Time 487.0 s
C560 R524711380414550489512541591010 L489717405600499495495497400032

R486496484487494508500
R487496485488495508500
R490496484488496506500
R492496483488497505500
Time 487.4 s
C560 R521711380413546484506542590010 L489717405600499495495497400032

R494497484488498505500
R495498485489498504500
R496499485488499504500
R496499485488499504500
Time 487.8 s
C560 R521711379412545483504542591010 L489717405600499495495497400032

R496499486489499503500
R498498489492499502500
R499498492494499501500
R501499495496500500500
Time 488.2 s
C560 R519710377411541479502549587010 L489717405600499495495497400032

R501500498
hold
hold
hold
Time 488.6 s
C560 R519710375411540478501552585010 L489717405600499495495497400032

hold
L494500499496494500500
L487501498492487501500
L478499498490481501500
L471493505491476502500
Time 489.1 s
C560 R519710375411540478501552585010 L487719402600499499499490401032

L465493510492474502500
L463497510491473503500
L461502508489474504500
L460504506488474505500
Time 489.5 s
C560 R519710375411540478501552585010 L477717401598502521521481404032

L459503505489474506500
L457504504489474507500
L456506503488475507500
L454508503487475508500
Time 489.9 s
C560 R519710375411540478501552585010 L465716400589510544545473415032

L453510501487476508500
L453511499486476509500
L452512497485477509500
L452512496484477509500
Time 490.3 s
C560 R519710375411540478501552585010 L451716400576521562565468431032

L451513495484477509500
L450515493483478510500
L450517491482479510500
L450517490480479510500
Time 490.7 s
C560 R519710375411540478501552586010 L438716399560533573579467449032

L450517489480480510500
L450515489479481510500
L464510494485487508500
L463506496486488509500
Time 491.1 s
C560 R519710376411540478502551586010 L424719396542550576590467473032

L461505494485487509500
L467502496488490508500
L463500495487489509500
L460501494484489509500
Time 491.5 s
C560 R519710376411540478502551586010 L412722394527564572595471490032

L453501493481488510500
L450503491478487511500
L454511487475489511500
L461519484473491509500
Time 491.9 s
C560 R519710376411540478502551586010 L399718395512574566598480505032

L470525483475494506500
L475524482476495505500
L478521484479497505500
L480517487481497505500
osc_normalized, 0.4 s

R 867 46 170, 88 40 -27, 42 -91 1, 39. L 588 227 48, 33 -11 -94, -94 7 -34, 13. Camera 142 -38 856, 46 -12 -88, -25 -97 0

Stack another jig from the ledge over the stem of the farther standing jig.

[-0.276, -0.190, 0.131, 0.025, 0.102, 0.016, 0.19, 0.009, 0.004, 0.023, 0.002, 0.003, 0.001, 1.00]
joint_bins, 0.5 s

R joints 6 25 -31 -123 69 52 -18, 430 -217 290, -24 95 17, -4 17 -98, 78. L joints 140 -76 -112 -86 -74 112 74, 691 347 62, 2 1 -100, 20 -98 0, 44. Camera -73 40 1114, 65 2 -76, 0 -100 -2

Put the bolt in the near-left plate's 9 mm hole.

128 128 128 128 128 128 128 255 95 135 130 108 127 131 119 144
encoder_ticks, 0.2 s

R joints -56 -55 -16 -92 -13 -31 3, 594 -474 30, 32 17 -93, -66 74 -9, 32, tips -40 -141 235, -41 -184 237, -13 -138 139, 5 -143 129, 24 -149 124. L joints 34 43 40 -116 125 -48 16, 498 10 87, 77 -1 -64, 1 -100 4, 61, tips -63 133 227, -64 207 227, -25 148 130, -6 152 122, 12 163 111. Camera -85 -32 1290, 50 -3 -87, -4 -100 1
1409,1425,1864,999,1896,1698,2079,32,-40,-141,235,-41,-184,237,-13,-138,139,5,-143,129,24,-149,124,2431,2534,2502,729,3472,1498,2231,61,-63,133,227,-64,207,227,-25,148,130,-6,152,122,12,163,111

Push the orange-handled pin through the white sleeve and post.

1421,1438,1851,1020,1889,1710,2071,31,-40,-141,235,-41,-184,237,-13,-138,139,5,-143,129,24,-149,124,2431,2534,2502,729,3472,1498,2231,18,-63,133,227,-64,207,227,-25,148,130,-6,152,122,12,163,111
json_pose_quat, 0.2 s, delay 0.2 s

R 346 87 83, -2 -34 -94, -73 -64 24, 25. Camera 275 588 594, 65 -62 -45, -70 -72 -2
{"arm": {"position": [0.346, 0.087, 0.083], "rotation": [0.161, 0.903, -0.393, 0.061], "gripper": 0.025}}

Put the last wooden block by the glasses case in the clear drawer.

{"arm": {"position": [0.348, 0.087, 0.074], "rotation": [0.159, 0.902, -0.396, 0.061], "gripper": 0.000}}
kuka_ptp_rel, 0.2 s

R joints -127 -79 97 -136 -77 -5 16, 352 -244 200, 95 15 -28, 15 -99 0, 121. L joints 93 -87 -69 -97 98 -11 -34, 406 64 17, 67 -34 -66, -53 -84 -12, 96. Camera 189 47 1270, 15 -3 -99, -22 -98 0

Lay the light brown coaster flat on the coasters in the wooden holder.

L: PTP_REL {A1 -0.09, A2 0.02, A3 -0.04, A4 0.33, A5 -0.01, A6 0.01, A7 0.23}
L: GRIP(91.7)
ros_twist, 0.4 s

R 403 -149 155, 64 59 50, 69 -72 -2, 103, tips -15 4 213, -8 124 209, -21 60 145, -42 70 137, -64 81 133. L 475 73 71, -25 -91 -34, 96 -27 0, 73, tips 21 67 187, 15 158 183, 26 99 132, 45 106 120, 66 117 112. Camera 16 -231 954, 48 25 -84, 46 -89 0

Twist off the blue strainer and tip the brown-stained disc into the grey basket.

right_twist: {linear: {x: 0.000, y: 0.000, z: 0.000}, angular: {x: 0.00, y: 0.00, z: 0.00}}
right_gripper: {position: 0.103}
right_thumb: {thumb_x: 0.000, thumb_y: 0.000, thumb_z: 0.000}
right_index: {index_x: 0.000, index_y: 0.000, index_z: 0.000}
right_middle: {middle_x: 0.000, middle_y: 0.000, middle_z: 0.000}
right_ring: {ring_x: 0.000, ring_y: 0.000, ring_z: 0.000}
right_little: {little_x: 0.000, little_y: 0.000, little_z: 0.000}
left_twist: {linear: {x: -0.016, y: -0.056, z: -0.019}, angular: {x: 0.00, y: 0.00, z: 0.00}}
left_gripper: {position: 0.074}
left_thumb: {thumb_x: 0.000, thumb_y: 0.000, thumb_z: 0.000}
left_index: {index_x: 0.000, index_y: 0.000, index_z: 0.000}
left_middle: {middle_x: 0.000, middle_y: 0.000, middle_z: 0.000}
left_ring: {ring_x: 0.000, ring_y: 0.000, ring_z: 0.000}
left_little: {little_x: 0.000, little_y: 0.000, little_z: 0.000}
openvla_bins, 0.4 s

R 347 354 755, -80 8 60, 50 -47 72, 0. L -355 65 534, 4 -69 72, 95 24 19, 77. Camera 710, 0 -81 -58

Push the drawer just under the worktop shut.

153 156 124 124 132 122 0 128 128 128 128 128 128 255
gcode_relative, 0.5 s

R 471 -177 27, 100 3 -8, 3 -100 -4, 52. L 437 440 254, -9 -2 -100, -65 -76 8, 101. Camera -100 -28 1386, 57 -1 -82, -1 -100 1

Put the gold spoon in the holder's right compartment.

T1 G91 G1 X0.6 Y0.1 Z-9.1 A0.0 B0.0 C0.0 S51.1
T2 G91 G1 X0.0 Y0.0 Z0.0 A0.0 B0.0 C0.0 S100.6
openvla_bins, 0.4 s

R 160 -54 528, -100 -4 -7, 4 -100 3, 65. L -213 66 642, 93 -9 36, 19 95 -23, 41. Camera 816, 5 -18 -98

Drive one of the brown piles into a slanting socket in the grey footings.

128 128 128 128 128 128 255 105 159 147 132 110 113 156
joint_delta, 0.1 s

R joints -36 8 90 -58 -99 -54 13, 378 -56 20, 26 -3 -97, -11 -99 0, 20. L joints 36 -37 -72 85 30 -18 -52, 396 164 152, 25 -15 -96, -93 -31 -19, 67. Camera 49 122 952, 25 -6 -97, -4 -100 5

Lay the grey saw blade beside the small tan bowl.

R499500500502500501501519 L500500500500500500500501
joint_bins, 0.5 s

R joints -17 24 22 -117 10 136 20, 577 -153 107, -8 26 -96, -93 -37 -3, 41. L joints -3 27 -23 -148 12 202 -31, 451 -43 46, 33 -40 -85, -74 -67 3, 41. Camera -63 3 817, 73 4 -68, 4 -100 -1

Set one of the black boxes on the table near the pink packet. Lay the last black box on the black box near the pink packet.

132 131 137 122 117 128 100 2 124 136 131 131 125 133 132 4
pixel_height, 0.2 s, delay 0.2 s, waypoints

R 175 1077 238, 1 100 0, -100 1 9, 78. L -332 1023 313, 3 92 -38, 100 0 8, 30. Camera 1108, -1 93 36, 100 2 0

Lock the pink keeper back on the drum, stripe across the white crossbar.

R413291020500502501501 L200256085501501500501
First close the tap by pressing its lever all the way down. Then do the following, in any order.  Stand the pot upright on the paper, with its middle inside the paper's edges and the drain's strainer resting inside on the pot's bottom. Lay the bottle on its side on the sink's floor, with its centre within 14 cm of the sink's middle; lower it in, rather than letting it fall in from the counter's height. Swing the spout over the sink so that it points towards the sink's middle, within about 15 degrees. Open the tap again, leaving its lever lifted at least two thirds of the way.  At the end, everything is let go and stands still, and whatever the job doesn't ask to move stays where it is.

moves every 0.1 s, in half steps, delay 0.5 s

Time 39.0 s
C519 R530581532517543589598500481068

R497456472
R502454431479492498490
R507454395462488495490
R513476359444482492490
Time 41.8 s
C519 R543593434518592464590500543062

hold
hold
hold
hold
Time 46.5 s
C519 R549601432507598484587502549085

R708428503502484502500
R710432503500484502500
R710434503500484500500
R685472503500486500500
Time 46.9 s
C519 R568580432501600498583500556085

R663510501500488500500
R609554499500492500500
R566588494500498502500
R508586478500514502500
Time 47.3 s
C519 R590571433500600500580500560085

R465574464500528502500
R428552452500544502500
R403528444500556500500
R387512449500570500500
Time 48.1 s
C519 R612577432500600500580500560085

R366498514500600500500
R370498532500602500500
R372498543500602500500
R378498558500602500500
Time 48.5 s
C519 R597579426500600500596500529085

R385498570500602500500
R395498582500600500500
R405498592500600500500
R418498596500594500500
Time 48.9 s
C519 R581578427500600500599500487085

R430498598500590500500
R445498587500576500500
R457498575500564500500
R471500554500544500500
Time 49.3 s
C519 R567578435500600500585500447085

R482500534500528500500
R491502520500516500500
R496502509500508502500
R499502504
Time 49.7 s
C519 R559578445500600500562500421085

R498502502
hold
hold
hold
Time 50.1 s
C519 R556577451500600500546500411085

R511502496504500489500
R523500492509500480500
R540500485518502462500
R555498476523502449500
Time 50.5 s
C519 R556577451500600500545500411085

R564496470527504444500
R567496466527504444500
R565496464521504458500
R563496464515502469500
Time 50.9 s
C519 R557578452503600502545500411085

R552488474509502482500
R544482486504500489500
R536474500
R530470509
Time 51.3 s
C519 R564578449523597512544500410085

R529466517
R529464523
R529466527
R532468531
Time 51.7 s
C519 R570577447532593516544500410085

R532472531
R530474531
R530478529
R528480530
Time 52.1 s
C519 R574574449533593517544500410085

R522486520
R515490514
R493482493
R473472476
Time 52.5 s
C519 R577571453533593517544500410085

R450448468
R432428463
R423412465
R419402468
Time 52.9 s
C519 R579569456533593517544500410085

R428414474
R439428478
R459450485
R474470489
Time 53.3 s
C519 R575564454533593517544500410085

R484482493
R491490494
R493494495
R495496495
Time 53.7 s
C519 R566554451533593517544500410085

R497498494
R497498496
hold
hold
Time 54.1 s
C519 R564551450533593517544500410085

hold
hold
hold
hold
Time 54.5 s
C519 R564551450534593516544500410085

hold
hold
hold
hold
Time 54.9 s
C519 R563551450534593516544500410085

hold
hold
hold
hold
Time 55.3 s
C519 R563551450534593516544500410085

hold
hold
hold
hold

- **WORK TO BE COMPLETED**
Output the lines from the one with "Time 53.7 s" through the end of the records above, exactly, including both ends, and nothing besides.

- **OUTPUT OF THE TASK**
Time 53.7 s
C519 R566554451533593517544500410085

R497498494
R497498496
hold
hold
Time 54.1 s
C519 R564551450533593517544500410085

hold
hold
hold
hold
Time 54.5 s
C519 R564551450534593516544500410085

hold
hold
hold
hold
Time 54.9 s
C519 R563551450534593516544500410085

hold
hold
hold
hold
Time 55.3 s
C519 R563551450534593516544500410085

hold
hold
hold
hold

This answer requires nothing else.